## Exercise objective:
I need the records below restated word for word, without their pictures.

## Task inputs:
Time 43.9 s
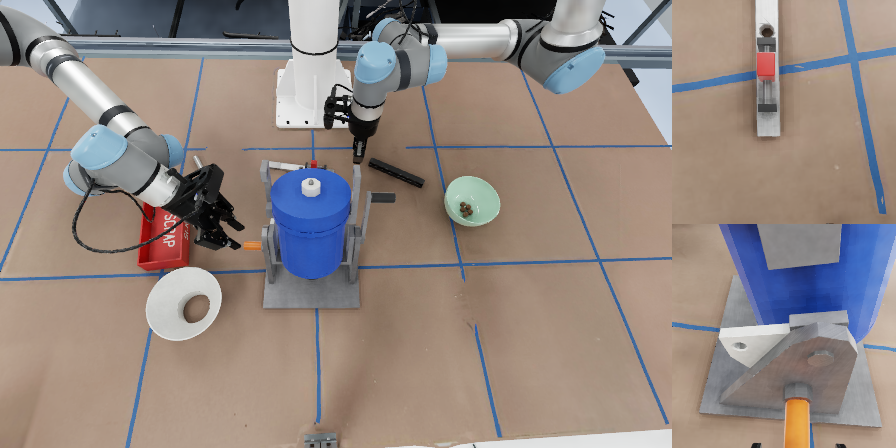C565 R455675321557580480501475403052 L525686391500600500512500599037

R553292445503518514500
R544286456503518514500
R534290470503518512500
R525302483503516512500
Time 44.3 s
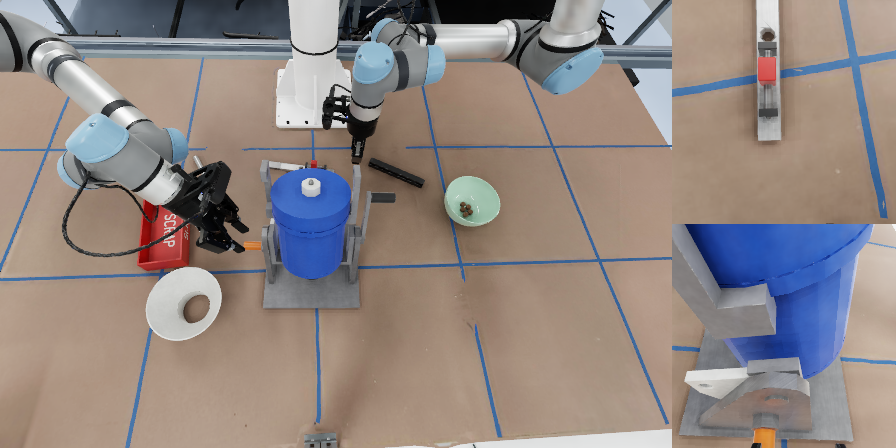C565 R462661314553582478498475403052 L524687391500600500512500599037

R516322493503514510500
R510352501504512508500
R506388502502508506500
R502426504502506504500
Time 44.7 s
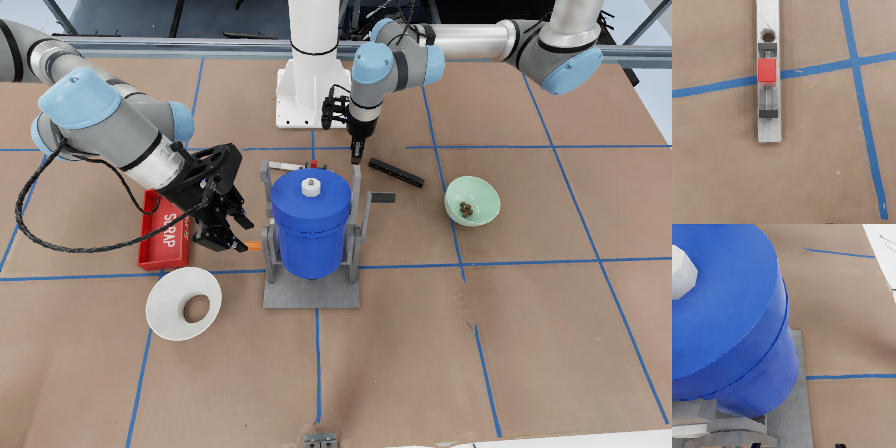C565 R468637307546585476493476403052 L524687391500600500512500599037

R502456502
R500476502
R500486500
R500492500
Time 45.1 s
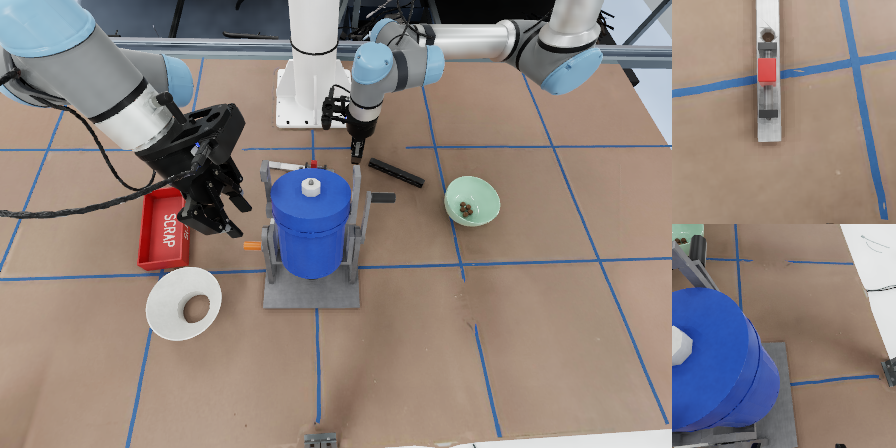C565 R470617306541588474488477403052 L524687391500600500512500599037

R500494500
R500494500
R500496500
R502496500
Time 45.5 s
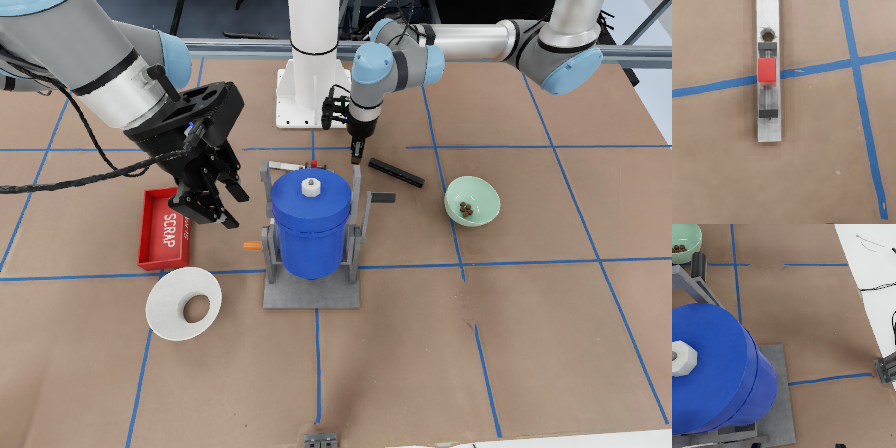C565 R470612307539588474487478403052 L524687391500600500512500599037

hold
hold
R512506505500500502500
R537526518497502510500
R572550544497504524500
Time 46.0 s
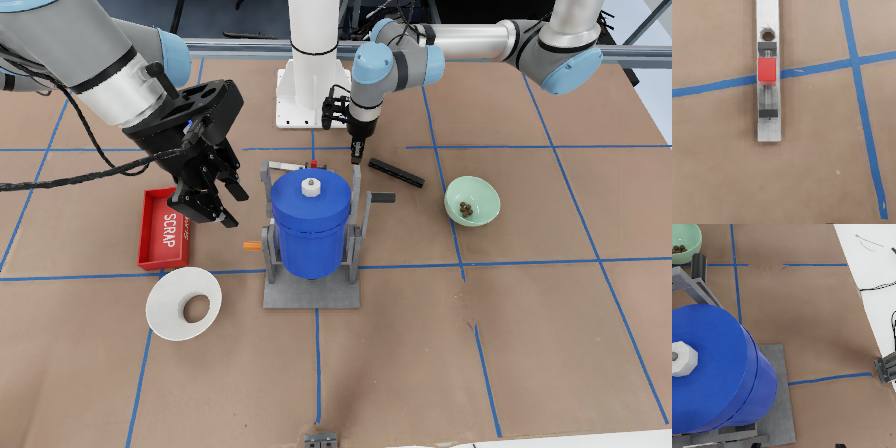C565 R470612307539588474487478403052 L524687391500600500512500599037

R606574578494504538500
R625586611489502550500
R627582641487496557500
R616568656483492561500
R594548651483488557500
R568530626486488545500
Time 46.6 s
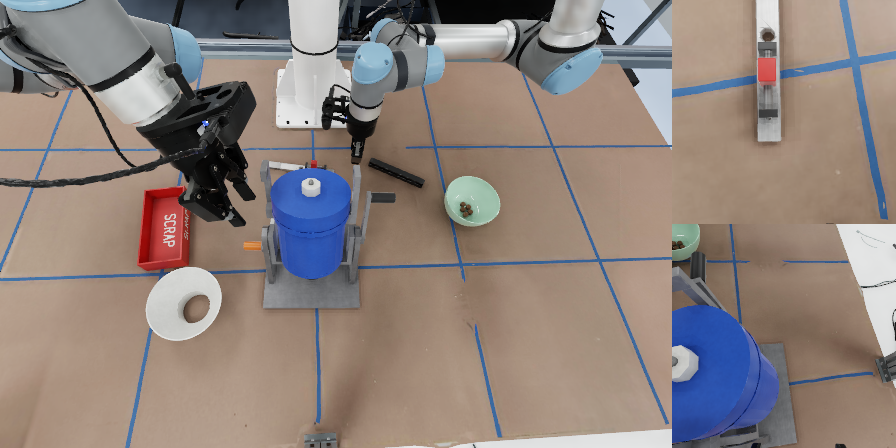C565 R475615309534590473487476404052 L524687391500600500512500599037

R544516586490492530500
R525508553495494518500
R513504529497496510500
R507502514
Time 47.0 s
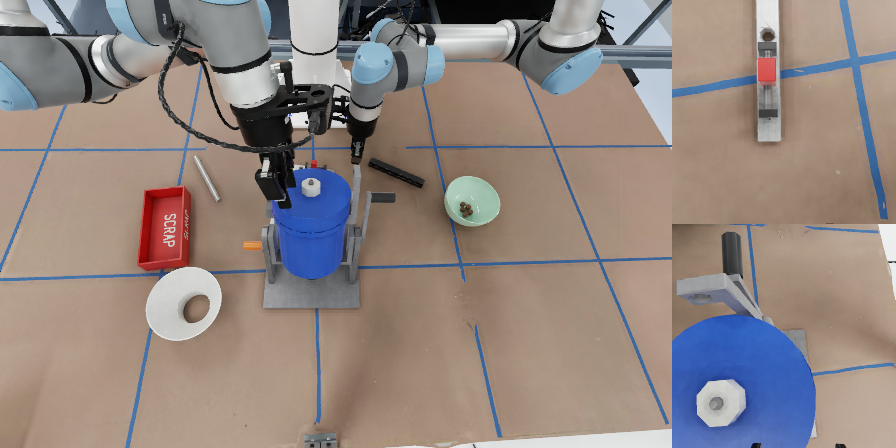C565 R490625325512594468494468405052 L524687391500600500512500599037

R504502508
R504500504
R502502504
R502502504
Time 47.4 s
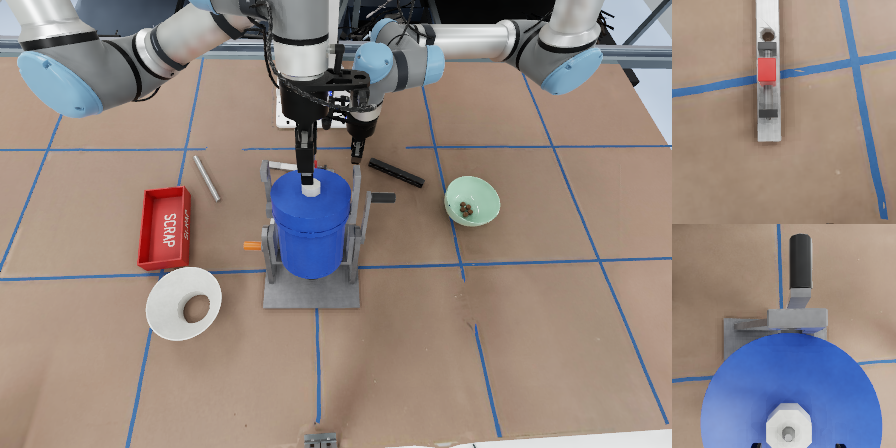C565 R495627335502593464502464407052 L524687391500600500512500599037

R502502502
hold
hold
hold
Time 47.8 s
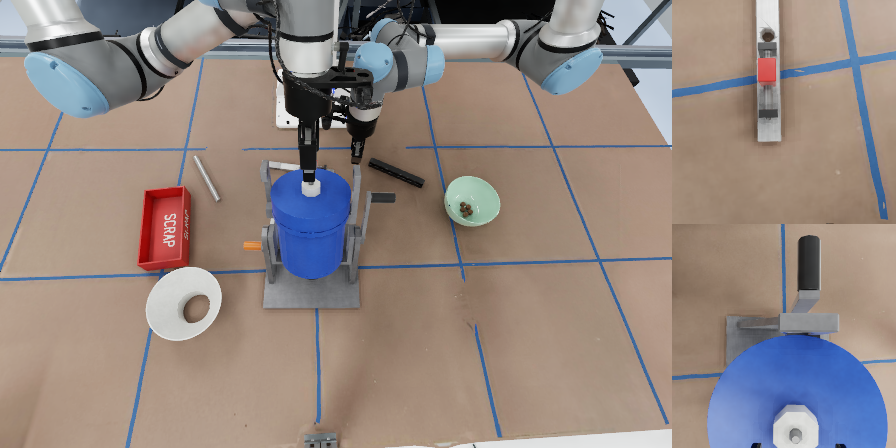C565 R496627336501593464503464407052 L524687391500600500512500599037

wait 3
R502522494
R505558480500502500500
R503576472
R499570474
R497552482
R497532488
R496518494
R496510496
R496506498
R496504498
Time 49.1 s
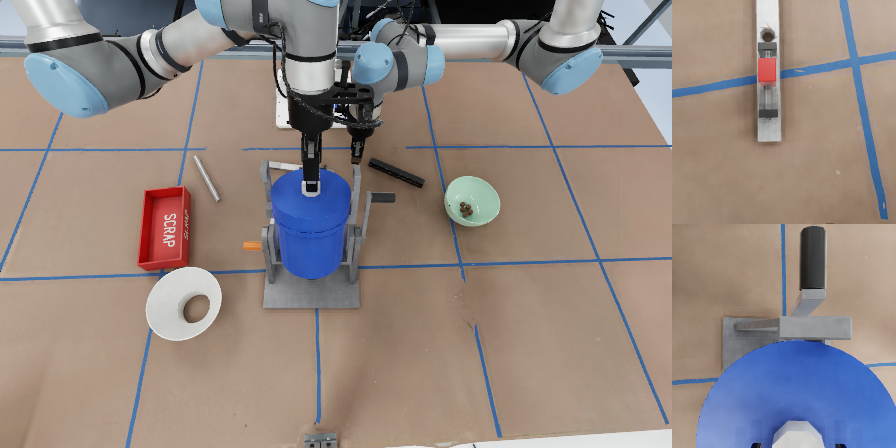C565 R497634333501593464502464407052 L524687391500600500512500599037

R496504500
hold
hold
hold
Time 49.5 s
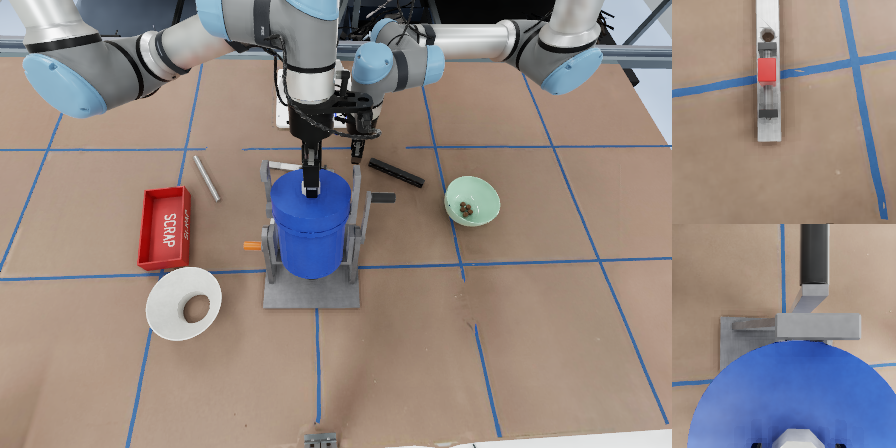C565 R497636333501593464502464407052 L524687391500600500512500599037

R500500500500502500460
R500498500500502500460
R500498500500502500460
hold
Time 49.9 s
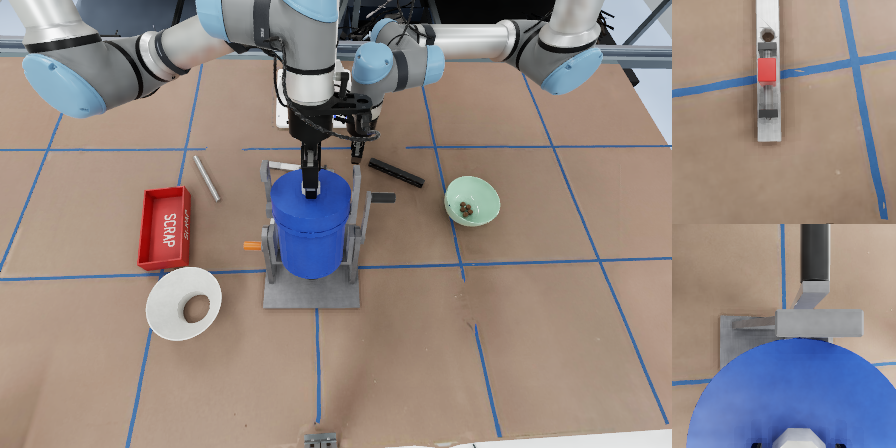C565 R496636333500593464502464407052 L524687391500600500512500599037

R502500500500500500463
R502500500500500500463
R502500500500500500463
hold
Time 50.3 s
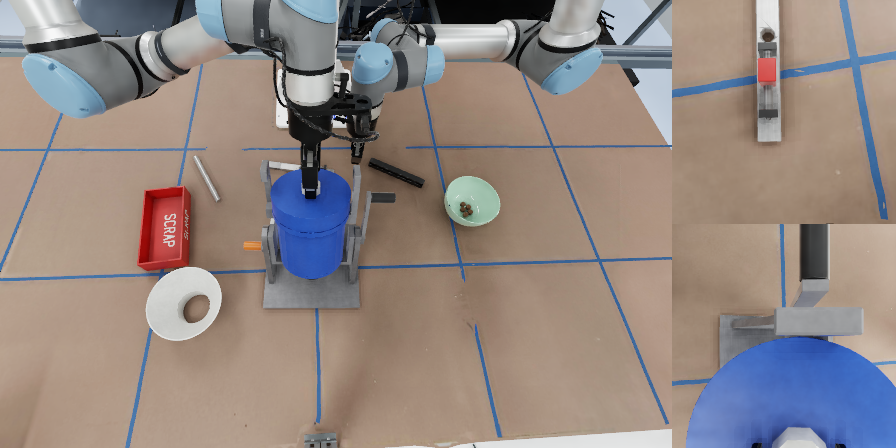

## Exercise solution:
Time 43.9 s
C565 R455675321557580480501475403052 L525686391500600500512500599037

R553292445503518514500
R544286456503518514500
R534290470503518512500
R525302483503516512500
Time 44.3 s
C565 R462661314553582478498475403052 L524687391500600500512500599037

R516322493503514510500
R510352501504512508500
R506388502502508506500
R502426504502506504500
Time 44.7 s
C565 R468637307546585476493476403052 L524687391500600500512500599037

R502456502
R500476502
R500486500
R500492500
Time 45.1 s
C565 R470617306541588474488477403052 L524687391500600500512500599037

R500494500
R500494500
R500496500
R502496500
Time 45.5 s
C565 R470612307539588474487478403052 L524687391500600500512500599037

hold
hold
R512506505500500502500
R537526518497502510500
R572550544497504524500
Time 46.0 s
C565 R470612307539588474487478403052 L524687391500600500512500599037

R606574578494504538500
R625586611489502550500
R627582641487496557500
R616568656483492561500
R594548651483488557500
R568530626486488545500
Time 46.6 s
C565 R475615309534590473487476404052 L524687391500600500512500599037

R544516586490492530500
R525508553495494518500
R513504529497496510500
R507502514
Time 47.0 s
C565 R490625325512594468494468405052 L524687391500600500512500599037

R504502508
R504500504
R502502504
R502502504
Time 47.4 s
C565 R495627335502593464502464407052 L524687391500600500512500599037

R502502502
hold
hold
hold
Time 47.8 s
C565 R496627336501593464503464407052 L524687391500600500512500599037

wait 3
R502522494
R505558480500502500500
R503576472
R499570474
R497552482
R497532488
R496518494
R496510496
R496506498
R496504498
Time 49.1 s
C565 R497634333501593464502464407052 L524687391500600500512500599037

R496504500
hold
hold
hold
Time 49.5 s
C565 R497636333501593464502464407052 L524687391500600500512500599037

R500500500500502500460
R500498500500502500460
R500498500500502500460
hold
Time 49.9 s
C565 R496636333500593464502464407052 L524687391500600500512500599037

R502500500500500500463
R502500500500500500463
R502500500500500500463
hold
Time 50.3 s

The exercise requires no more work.